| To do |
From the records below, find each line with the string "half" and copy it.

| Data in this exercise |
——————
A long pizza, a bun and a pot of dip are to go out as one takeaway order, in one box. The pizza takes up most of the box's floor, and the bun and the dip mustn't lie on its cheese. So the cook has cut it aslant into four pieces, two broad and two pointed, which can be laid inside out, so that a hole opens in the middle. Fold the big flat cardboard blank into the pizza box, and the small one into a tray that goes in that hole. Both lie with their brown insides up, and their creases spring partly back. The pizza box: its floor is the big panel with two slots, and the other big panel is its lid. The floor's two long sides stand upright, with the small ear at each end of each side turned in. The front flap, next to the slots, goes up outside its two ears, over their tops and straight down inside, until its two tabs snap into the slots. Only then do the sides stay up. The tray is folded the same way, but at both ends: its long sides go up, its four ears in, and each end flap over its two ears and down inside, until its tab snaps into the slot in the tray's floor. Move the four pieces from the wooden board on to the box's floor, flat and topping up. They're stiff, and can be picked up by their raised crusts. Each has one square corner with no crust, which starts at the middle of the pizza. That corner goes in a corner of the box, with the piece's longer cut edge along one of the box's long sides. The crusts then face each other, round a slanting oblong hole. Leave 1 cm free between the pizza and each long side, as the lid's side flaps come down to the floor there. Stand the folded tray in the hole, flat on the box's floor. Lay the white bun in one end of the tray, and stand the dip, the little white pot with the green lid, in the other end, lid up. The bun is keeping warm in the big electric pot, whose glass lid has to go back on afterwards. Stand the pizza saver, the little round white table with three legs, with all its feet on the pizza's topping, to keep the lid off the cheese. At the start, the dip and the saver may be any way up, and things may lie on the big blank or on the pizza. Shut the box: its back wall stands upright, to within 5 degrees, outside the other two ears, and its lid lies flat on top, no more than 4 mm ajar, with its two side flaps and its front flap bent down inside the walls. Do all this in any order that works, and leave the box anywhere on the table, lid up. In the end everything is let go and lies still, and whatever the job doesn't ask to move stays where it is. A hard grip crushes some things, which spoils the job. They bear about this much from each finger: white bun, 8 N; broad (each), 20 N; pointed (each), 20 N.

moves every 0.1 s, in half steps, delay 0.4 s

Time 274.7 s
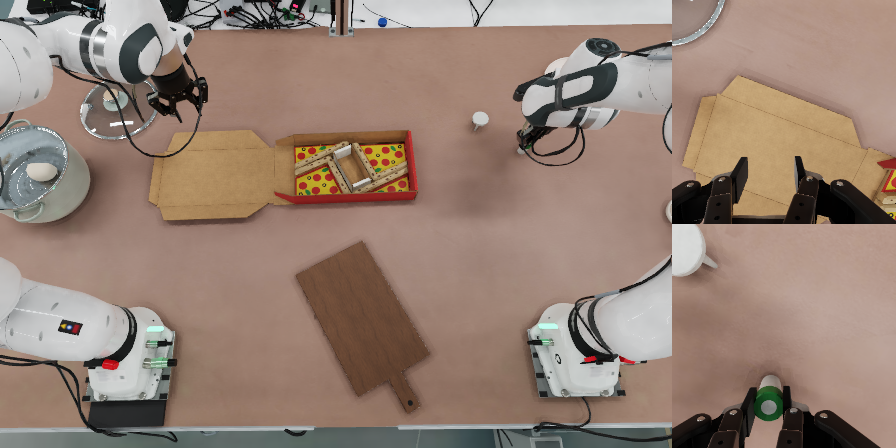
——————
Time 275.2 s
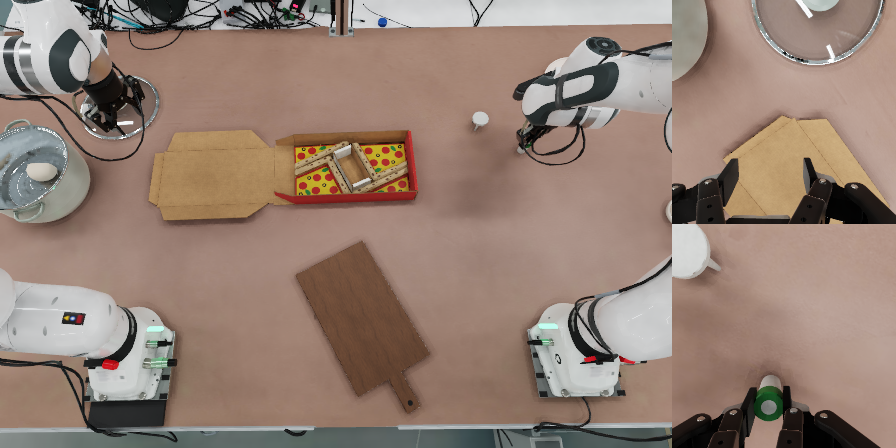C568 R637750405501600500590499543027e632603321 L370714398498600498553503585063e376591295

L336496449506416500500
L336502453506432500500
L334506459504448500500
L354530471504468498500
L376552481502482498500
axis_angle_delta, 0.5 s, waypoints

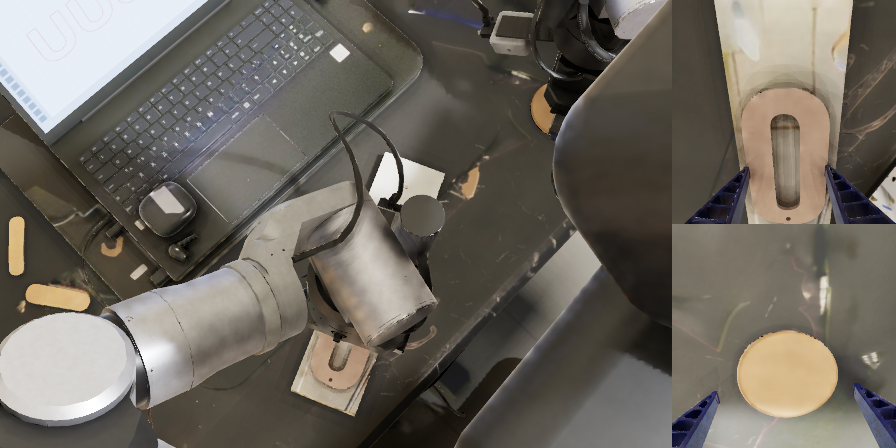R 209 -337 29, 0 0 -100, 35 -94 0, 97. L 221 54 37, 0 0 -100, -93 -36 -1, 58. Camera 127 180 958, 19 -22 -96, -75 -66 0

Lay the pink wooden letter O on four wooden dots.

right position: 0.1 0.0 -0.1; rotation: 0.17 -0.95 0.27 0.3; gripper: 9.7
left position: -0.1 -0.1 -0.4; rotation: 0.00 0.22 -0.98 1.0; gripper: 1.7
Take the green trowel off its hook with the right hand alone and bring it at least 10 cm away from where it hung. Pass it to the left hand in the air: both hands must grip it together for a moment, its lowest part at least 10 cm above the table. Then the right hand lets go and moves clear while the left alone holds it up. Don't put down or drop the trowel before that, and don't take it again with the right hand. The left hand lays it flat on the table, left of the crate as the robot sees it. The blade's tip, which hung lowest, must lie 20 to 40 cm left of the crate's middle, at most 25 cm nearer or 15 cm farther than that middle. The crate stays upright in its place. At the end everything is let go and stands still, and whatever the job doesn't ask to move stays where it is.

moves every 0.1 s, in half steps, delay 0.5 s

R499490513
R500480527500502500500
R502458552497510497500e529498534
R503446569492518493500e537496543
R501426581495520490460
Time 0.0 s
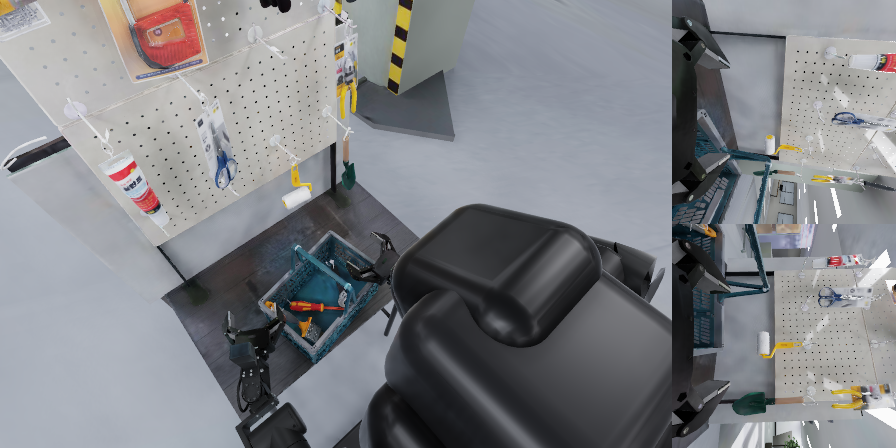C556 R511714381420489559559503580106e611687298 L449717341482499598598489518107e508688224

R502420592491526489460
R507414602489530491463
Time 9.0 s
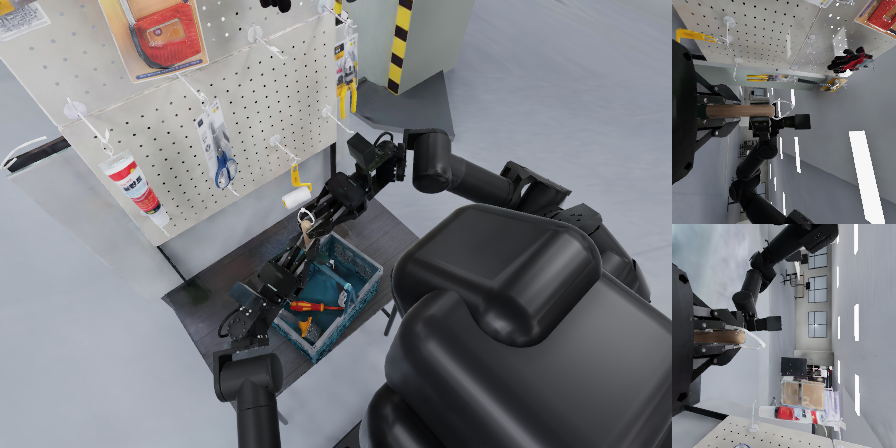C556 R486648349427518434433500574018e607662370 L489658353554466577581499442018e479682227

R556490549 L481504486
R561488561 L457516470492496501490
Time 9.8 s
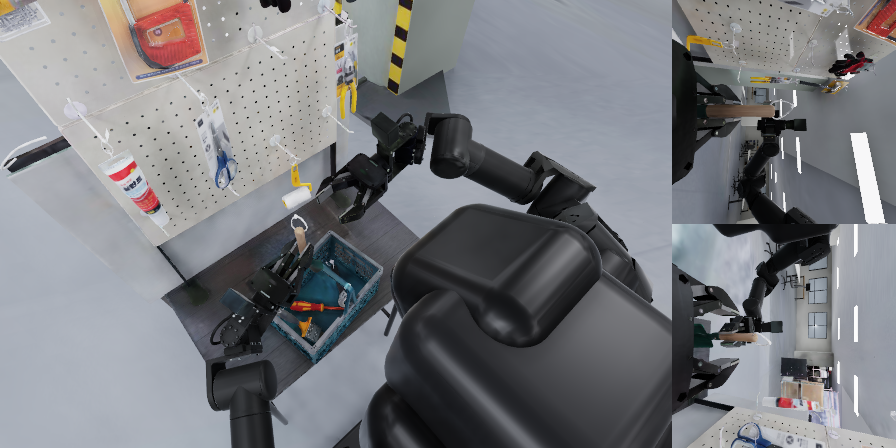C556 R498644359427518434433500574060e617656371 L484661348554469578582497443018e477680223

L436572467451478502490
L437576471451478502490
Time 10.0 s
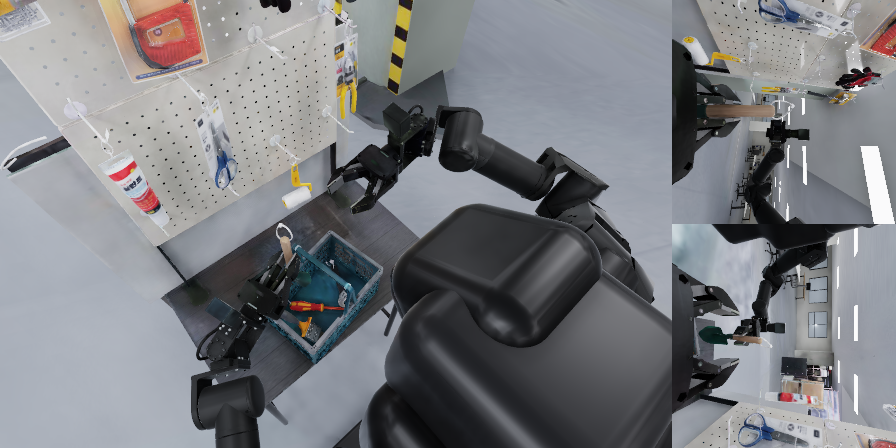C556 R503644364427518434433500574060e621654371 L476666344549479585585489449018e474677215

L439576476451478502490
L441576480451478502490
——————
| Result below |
moves every 0.1 s, in half steps, delay 0.4 s
moves every 0.1 s, in half steps, delay 0.5 s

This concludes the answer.